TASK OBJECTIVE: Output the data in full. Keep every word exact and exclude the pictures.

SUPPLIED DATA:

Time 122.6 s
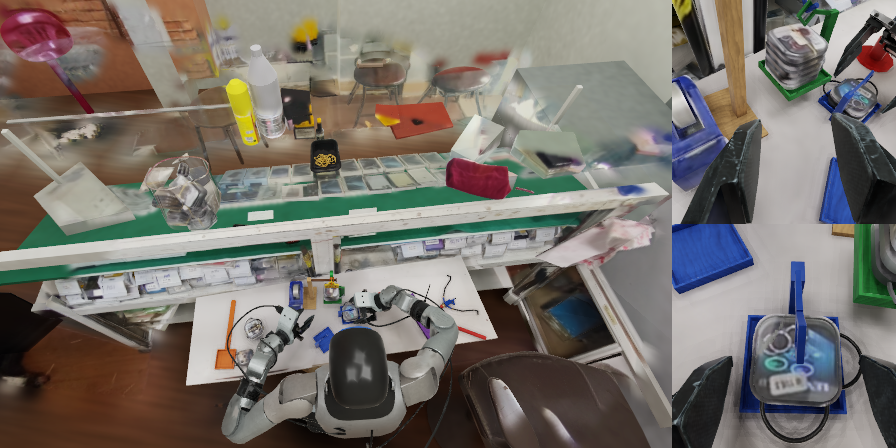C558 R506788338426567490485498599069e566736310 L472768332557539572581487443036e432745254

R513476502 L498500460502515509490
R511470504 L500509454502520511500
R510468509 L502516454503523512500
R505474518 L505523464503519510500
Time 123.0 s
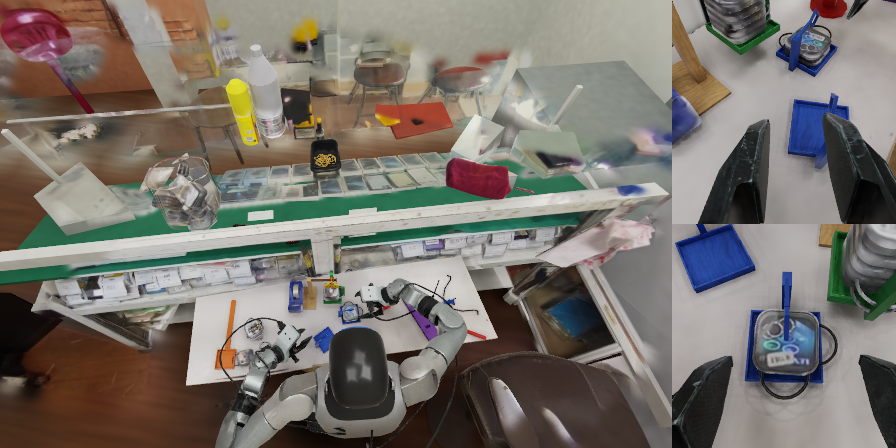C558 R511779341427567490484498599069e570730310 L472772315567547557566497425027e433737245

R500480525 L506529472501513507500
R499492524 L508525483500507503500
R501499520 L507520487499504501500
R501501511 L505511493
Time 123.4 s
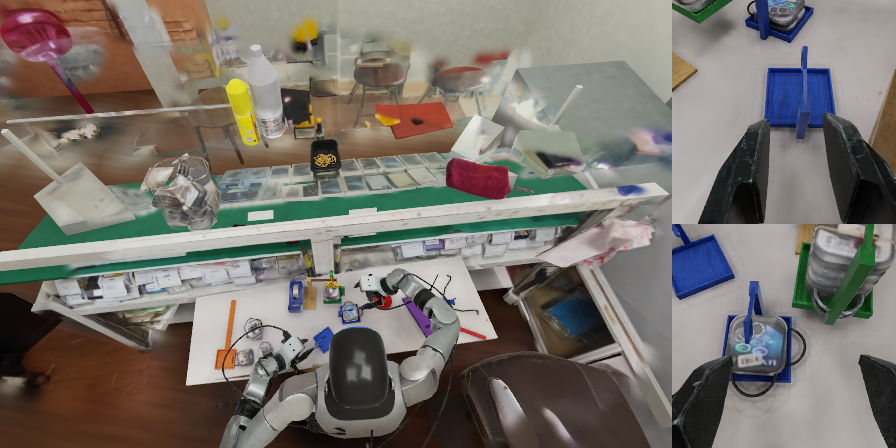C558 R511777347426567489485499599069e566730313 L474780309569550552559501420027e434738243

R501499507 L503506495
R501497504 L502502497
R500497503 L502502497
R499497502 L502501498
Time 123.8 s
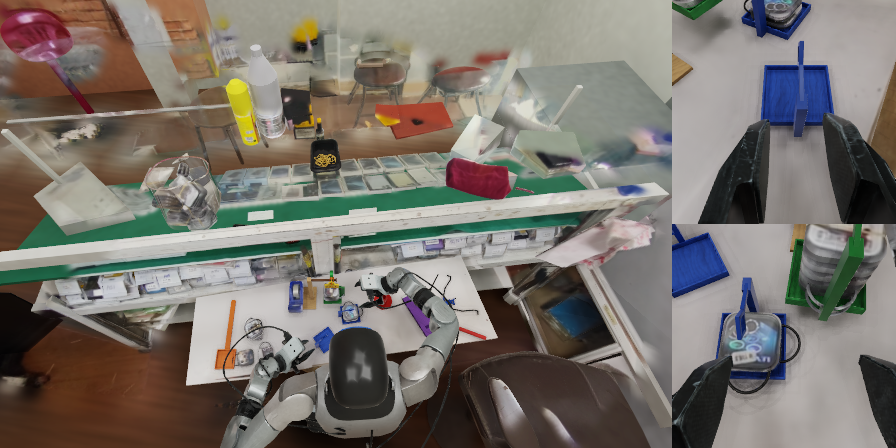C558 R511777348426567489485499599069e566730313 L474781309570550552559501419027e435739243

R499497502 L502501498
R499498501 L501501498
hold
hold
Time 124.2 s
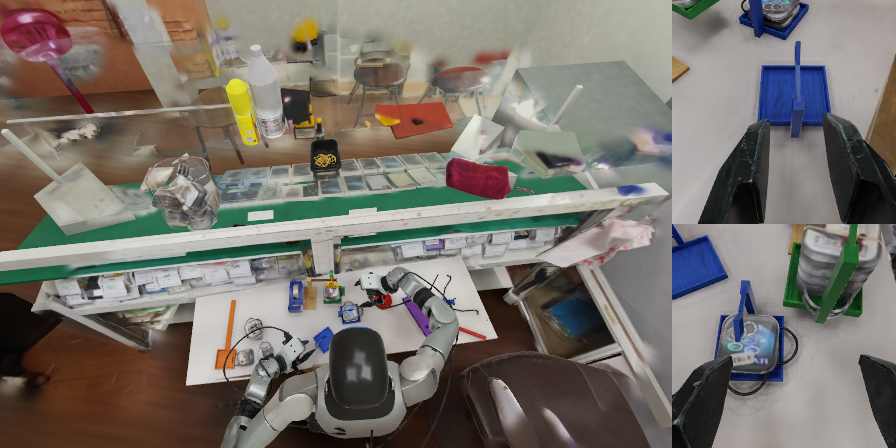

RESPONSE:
Time 122.6 s
C558 R506788338426567490485498599069e566736310 L472768332557539572581487443036e432745254

R513476502 L498500460502515509490
R511470504 L500509454502520511500
R510468509 L502516454503523512500
R505474518 L505523464503519510500
Time 123.0 s
C558 R511779341427567490484498599069e570730310 L472772315567547557566497425027e433737245

R500480525 L506529472501513507500
R499492524 L508525483500507503500
R501499520 L507520487499504501500
R501501511 L505511493
Time 123.4 s
C558 R511777347426567489485499599069e566730313 L474780309569550552559501420027e434738243

R501499507 L503506495
R501497504 L502502497
R500497503 L502502497
R499497502 L502501498
Time 123.8 s
C558 R511777348426567489485499599069e566730313 L474781309570550552559501419027e435739243

R499497502 L502501498
R499498501 L501501498
hold
hold
Time 124.2 s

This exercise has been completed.